Researchers at Emory University have identified psilocybin, the active compound in psychedelic mushrooms, as a potential anti-aging therapeutic that significantly extends cellular lifespan and improves survival in aged mice. The findings, published in Nature Partner Journals' Aging, represent the first experimental evidence of psilocybin's anti-aging properties and suggest the compound may revolutionize approaches to healthy aging.
Cellular Lifespan Extension Demonstrated
The study revealed that psilocin, the metabolite produced when psilocybin is consumed, extended the lifespan of human skin and lung cells by more than 50% in laboratory conditions. The compound achieved this effect by targeting multiple hallmarks of aging, including reducing oxidative stress, improving DNA repair responses, and preserving telomere length.
"Most cells in the body express serotonin receptors, and this study opens a new frontier for how psilocybin could influence systemic aging processes, particularly when administered later in life," said Louise Hecker, PhD, senior author of the study and associate professor at Baylor College of Medicine, where the research was initiated at Emory University.
The cellular studies showed that psilocin not only extended cell lifespans but also increased levels of Sirt1, a protein associated with longevity, while simultaneously reducing oxidative stress markers. According to Hecker, the treated cells appeared functionally younger across all measured parameters.
Survival Benefits in Aged Mice
In the first long-term in vivo study of psilocybin's systemic effects, researchers administered the compound to 19-month-old female mice, equivalent to 60-65 human years. The treatment protocol consisted of an initial low dose of 5 mg followed by monthly high doses of 15 mg for 10 months.
Results showed that 80% of treated mice survived the study period, compared to only 50% of untreated controls, representing a 30% increase in survival. Beyond longevity, the treated mice displayed improved physical characteristics including better fur quality, fewer white hairs, and hair regrowth in previously bald areas.
"It's exciting that we can give this intervention in late life and have such a dramatic impact," Hecker noted. "Our study opens new questions about what long-term treatments can do. Additionally, even when the intervention is initiated late in life in mice, it still leads to improved survival, which is clinically relevant in healthy aging."
Mechanism of Action
The study provides support for the "psilocybin-telomere hypothesis," which proposes that psilocybin preserves telomere length. Telomeres are protective DNA sequences at chromosome ends that naturally shorten with age, and their preservation is associated with delayed aging and reduced risk of age-related diseases including cancer, neurodegeneration, and cardiovascular disease.
Scott Thompson, a professor in the University of Colorado Department of Psychiatry who was not involved in the research, explained that psychedelics are known to alter immune system function and stress resilience, both factors that affect organ health. "What is new in this study is the provocative suggestion that changes in the length of telomeres — important regulators of DNA replication — may be produced by psychedelics," Thompson said.
Clinical Implications and Future Directions
The findings come as the anti-aging market has surged past $500 million annually, with most interventions lacking robust scientific evidence. Ali John Zarrabi, MD, director of psychedelic research at Emory's Department of Psychiatry and study co-investigator, emphasized the quality-of-life implications.
"This study provides strong preclinical evidence that psilocybin may contribute to healthier aging — not just a longer lifespan, but a better quality of life in later years," Zarrabi said. "As a palliative care physician-scientist, one of my biggest concerns is prolonging life at the cost of dignity and function.

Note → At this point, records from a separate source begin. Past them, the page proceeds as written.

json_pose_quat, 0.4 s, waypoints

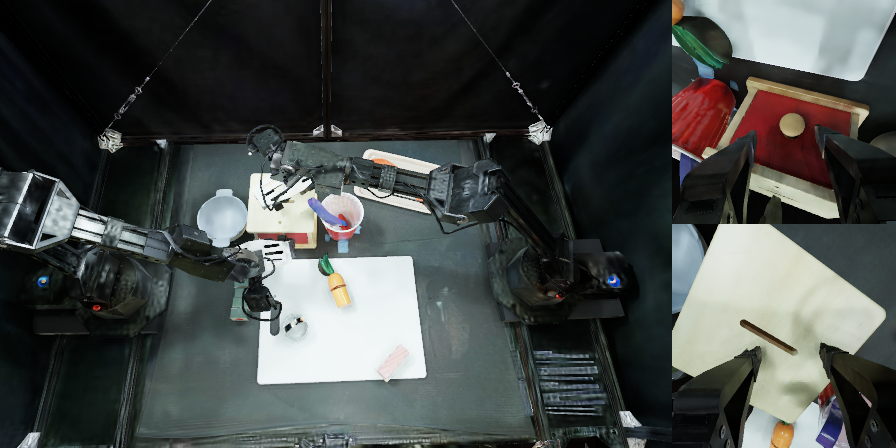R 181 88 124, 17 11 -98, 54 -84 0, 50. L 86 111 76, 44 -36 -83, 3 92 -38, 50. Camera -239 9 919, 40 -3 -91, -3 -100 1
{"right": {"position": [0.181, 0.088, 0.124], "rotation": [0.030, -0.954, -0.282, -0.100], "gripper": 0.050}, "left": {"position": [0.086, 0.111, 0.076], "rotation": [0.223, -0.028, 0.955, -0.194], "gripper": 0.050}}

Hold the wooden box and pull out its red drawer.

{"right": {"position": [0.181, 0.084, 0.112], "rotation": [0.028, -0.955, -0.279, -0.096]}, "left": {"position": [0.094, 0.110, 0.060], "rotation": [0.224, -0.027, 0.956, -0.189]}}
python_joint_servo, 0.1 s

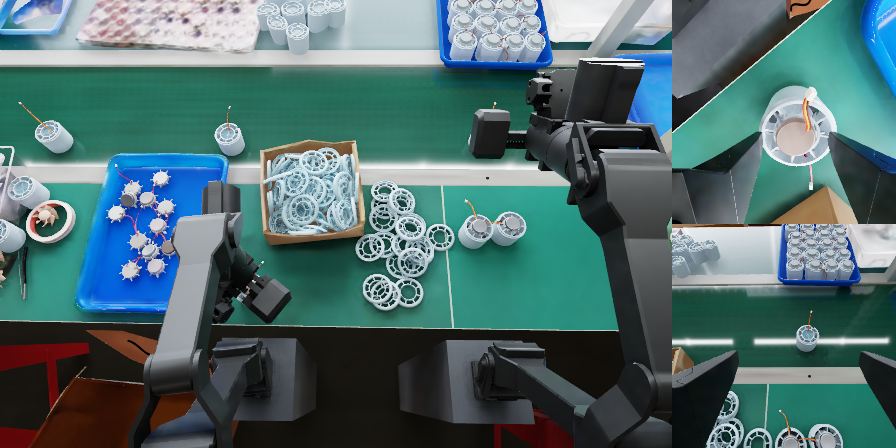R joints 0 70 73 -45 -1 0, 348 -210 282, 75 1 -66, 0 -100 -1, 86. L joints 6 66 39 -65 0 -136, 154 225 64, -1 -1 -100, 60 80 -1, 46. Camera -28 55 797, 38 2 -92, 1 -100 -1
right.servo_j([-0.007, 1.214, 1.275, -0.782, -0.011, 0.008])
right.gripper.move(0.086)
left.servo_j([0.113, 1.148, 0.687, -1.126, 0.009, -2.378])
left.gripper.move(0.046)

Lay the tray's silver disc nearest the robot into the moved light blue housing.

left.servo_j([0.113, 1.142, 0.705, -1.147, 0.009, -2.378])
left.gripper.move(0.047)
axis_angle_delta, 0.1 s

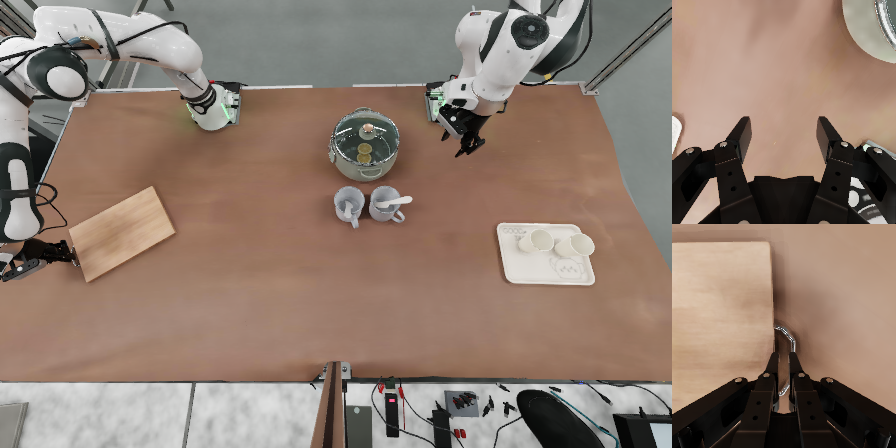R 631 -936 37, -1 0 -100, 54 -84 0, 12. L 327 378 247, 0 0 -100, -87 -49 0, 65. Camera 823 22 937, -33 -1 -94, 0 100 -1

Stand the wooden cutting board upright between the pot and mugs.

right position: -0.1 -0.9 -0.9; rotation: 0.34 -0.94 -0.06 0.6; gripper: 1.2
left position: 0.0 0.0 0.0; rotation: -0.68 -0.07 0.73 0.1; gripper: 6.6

But these mice weren't just surviving longer — they experienced better aging."
The research team noted that while psilocybin has been extensively studied for mental health applications, few studies have examined its systemic impacts despite the widespread expression of serotonin receptors throughout the body.

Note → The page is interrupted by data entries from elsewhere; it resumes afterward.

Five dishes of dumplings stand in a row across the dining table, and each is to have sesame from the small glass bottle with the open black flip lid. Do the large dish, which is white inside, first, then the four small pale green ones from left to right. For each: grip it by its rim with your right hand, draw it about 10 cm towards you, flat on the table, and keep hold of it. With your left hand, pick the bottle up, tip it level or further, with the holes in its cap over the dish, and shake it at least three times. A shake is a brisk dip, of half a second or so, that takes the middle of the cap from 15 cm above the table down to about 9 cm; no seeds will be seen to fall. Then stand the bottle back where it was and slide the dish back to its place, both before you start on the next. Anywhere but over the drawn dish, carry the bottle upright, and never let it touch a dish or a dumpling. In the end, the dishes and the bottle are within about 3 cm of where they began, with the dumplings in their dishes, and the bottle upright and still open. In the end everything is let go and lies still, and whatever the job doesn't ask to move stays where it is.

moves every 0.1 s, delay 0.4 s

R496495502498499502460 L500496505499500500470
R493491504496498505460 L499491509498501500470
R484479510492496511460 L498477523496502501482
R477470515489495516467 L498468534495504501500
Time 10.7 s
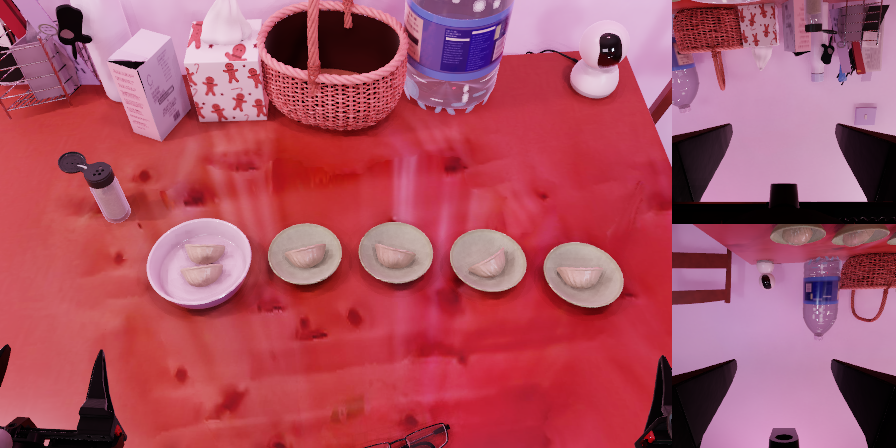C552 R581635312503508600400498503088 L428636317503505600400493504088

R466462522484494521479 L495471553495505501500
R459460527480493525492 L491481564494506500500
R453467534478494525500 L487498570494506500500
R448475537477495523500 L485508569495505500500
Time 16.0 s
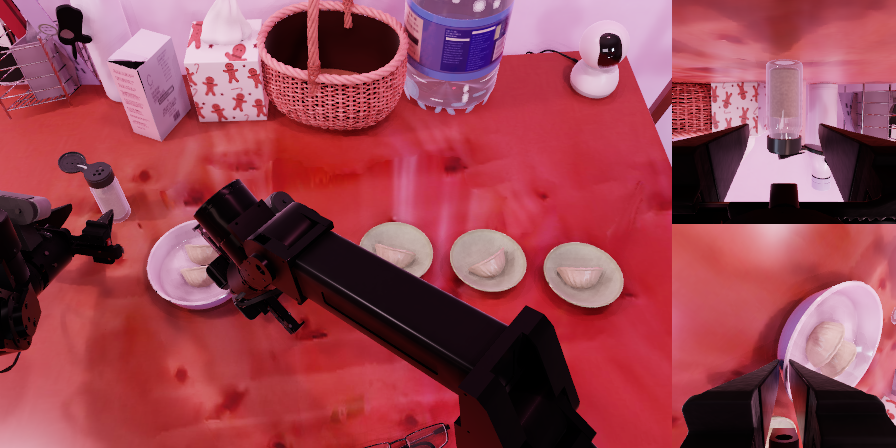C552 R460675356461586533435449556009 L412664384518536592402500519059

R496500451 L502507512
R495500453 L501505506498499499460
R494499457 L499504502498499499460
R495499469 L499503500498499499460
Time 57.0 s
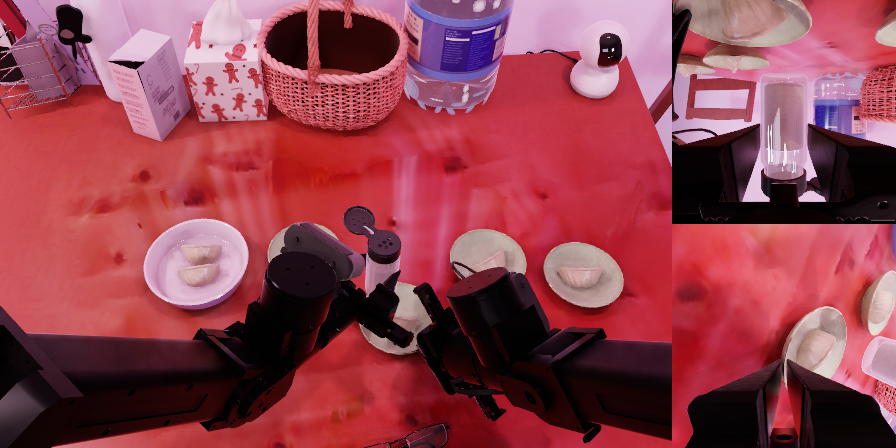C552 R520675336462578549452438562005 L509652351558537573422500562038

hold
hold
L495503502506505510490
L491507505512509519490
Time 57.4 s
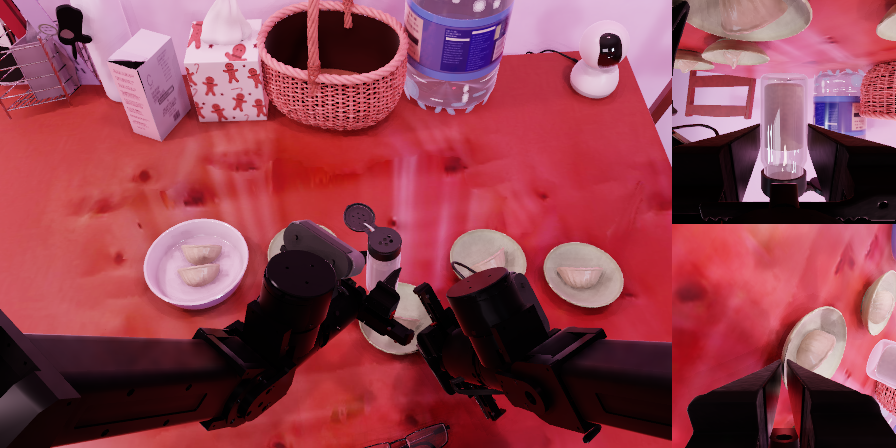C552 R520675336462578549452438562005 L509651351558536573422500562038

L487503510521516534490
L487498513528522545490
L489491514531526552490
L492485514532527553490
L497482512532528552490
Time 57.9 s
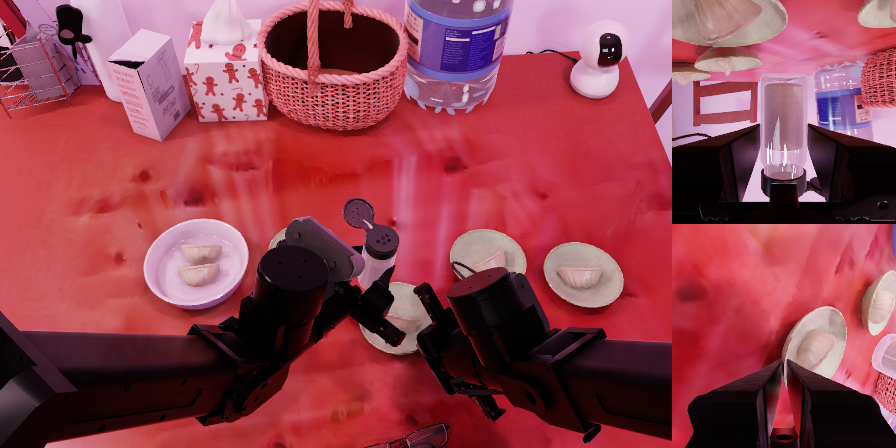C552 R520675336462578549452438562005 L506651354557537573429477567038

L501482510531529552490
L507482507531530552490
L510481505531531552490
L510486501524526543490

Study Limitations and Next Steps
Thompson identified a major limitation in the dose comparison between mice and humans, noting that the doses used in mice were much higher than those typically administered to humans. However, Hecker argued that this comparison doesn't account for the faster metabolism of mice and the consequently shortened duration of psychedelic activity in the animals.
Emory University is currently conducting Phase II and III clinical trials of psilocybin-assisted therapy for depression, with potential FDA approval expected by 2027. Zarrabi suggested that understanding psilocybin's systemic effects in aging populations could provide additional therapeutic benefits.
"My hope is also that if psilocybin-assisted therapy is approved as an intervention for depression by the FDA in 2027, then having a better quality of life would also translate into a longer, healthier life," Zarrabi said.
The research was funded by several awards including the Imagine, Innovative, and Impact (I3) Award from Emory University School of Medicine, the Georgia CTSA NIH Award, and a grant from Emory's Woodruff Health Sciences Center for Health in Aging. Future research will focus on determining optimal human dosing and investigating potential risks associated with long-term psilocybin use for anti-aging applications.